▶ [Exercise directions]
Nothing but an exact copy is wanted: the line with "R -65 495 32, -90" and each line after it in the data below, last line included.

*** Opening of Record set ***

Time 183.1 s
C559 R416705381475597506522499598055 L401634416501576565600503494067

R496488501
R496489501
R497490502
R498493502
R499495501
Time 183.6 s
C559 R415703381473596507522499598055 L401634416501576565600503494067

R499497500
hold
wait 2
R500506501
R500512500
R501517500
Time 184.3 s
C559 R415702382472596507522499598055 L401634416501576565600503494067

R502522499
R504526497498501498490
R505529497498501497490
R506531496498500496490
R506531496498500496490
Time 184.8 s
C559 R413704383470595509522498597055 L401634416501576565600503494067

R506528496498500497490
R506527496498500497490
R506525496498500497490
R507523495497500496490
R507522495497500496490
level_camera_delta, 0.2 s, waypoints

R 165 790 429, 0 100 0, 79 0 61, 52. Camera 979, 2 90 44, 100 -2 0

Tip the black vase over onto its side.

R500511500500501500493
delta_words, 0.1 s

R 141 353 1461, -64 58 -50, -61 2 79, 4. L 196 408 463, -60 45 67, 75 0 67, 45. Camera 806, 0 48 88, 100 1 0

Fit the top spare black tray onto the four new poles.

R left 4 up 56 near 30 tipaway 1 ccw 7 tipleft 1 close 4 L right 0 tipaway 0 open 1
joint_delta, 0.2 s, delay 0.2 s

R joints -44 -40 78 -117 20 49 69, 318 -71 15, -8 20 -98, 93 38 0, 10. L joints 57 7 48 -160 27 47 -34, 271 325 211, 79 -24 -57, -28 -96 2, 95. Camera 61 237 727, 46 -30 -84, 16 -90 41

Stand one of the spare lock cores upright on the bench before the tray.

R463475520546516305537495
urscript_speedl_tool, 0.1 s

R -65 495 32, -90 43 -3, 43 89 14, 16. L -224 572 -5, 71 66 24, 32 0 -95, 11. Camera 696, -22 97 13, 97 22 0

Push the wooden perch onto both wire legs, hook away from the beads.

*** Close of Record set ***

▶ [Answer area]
R -65 495 32, -90 43 -3, 43 89 14, 16. L -224 572 -5, 71 66 24, 32 0 -95, 11. Camera 696, -22 97 13, 97 22 0

Push the wooden perch onto both wire legs, hook away from the beads.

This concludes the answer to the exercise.